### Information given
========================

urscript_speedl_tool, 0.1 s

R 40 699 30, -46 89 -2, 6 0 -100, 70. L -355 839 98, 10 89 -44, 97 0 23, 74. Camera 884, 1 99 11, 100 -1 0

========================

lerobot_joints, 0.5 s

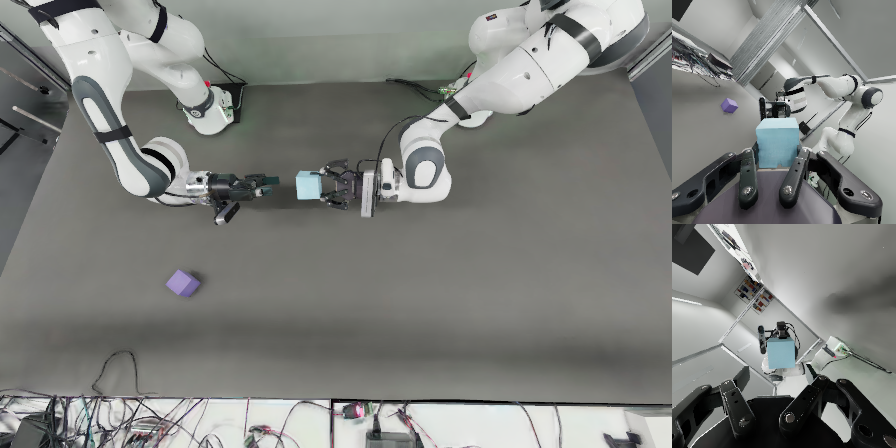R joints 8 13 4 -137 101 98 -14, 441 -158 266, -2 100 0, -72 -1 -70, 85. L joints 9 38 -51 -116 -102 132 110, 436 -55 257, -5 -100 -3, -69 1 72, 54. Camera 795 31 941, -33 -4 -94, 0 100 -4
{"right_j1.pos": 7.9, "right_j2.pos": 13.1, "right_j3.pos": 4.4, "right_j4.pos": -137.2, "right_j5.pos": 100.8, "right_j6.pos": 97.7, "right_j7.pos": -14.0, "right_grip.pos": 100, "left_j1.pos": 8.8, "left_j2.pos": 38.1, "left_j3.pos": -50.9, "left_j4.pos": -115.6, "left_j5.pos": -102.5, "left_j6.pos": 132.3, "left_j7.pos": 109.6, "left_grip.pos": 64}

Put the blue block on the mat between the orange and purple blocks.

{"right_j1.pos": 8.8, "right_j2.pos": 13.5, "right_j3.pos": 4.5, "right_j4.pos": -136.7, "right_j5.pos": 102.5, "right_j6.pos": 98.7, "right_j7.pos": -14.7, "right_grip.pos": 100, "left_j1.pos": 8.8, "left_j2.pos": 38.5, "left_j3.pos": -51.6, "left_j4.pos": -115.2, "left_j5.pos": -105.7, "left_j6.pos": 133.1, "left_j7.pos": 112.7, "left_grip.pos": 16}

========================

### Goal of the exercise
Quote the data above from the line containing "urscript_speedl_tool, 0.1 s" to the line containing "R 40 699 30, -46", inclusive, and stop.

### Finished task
urscript_speedl_tool, 0.1 s

R 40 699 30, -46 89 -2, 6 0 -100, 70. L -355 839 98, 10 89 -44, 97 0 23, 74. Camera 884, 1 99 11, 100 -1 0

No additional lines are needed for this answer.